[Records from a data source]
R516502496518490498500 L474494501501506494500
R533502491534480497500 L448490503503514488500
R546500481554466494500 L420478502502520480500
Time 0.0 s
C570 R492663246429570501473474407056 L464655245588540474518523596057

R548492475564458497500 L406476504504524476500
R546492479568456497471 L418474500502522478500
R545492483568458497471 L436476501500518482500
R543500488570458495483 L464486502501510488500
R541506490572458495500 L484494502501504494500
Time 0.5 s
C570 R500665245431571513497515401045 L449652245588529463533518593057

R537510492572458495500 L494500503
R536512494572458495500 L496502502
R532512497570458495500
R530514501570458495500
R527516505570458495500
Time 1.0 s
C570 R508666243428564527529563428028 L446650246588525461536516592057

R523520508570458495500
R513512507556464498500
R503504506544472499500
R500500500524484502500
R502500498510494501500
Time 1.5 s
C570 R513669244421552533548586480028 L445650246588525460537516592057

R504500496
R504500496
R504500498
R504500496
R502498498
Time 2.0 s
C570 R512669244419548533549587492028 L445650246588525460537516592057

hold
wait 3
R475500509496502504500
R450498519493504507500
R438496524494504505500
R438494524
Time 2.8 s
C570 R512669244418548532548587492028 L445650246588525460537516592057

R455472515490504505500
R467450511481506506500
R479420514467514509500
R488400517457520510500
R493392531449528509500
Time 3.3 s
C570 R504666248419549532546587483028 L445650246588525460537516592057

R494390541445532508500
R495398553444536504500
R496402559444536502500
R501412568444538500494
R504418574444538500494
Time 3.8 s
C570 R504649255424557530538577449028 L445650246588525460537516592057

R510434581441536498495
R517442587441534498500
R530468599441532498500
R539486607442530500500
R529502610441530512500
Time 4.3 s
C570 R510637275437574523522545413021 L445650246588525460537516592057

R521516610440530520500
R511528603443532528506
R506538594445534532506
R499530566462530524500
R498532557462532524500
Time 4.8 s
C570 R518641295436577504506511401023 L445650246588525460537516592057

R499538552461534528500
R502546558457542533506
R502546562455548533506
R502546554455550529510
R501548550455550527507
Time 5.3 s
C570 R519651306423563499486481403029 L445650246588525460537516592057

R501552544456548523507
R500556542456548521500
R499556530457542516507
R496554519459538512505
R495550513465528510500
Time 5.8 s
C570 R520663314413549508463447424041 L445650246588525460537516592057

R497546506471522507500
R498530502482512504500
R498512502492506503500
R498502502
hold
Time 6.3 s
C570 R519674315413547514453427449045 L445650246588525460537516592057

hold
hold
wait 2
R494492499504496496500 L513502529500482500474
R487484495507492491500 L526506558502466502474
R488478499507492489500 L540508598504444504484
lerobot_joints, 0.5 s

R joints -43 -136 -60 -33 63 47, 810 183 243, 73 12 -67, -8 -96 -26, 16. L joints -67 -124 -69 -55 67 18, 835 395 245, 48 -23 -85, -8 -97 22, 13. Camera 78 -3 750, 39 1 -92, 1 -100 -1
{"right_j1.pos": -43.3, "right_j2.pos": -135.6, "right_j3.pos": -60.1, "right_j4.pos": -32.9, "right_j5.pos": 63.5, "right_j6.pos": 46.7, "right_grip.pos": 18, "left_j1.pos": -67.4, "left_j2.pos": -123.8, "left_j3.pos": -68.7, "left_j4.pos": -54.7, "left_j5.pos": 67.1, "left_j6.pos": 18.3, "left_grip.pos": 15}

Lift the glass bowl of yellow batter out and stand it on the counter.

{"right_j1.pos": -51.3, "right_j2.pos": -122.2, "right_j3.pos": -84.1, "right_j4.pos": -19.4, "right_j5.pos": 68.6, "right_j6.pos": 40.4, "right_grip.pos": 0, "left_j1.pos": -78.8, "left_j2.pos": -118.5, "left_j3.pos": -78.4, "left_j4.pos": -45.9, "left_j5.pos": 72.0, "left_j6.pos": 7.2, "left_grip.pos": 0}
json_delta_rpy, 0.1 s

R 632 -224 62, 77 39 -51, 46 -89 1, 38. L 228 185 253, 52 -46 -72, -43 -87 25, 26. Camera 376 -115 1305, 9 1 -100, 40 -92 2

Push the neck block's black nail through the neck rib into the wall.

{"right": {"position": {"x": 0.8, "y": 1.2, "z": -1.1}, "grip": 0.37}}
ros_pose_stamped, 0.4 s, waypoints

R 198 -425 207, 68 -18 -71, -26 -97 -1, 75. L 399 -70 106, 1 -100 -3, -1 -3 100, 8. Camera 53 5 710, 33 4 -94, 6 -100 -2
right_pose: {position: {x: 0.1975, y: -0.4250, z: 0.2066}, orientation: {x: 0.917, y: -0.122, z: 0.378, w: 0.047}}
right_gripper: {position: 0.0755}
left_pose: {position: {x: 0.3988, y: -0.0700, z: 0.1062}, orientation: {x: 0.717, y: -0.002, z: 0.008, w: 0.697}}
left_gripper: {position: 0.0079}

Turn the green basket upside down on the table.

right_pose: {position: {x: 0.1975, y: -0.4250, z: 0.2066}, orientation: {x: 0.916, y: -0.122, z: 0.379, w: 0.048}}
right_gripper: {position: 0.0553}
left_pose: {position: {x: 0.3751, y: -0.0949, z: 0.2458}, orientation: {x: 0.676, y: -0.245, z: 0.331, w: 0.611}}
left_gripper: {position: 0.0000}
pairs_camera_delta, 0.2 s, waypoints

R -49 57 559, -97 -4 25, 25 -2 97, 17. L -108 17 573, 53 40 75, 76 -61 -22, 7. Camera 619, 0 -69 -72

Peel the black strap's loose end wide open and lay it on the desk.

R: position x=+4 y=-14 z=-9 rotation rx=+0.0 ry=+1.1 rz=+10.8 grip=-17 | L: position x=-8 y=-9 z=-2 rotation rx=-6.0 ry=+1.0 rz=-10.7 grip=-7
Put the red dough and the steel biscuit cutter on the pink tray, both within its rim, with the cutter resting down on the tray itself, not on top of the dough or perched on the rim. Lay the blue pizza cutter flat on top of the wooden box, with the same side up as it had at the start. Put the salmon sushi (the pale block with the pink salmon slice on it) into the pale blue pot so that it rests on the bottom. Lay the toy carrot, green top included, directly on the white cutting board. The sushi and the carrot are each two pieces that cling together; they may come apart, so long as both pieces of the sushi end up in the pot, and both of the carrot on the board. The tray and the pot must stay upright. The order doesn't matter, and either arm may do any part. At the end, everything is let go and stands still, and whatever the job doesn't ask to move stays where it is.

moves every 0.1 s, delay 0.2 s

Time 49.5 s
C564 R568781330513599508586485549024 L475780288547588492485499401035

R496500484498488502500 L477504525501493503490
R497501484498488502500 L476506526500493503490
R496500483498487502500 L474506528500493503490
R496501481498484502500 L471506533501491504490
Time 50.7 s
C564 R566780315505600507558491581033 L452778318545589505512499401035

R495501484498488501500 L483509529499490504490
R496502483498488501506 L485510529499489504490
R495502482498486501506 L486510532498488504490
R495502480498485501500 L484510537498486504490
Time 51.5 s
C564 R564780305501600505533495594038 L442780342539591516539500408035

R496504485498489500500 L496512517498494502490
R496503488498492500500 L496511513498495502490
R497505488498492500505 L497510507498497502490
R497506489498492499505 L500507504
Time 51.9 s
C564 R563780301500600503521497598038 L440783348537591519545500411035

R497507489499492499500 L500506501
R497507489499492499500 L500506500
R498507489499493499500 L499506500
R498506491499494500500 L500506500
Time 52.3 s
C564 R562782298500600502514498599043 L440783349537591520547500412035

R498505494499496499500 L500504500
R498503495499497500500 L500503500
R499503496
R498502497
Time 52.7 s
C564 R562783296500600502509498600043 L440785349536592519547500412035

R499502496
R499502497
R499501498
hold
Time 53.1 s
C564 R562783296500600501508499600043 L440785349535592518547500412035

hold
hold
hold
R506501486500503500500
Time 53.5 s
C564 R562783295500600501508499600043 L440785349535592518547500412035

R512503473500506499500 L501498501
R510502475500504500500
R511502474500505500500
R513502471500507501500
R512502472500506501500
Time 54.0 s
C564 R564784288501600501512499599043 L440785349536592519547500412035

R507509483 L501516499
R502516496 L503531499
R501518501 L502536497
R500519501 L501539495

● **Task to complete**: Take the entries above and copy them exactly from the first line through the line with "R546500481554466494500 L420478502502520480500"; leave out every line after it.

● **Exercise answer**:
R516502496518490498500 L474494501501506494500
R533502491534480497500 L448490503503514488500
R546500481554466494500 L420478502502520480500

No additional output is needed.